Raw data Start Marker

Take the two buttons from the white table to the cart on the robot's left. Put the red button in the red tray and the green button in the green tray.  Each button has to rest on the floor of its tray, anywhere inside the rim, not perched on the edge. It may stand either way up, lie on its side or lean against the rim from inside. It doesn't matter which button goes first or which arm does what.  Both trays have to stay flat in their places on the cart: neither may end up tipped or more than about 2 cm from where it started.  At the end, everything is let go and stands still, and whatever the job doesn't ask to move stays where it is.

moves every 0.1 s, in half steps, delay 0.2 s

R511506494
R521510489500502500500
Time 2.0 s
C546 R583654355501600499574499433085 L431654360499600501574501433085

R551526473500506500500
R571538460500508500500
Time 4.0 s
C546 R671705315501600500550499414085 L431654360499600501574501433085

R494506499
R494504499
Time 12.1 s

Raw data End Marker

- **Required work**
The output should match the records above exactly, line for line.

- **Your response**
Take the two buttons from the white table to the cart on the robot's left. Put the red button in the red tray and the green button in the green tray.  Each button has to rest on the floor of its tray, anywhere inside the rim, not perched on the edge. It may stand either way up, lie on its side or lean against the rim from inside. It doesn't matter which button goes first or which arm does what.  Both trays have to stay flat in their places on the cart: neither may end up tipped or more than about 2 cm from where it started.  At the end, everything is let go and stands still, and whatever the job doesn't ask to move stays where it is.

moves every 0.1 s, in half steps, delay 0.2 s

R511506494
R521510489500502500500
Time 2.0 s
C546 R583654355501600499574499433085 L431654360499600501574501433085

R551526473500506500500
R571538460500508500500
Time 4.0 s
C546 R671705315501600500550499414085 L431654360499600501574501433085

R494506499
R494504499
Time 12.1 s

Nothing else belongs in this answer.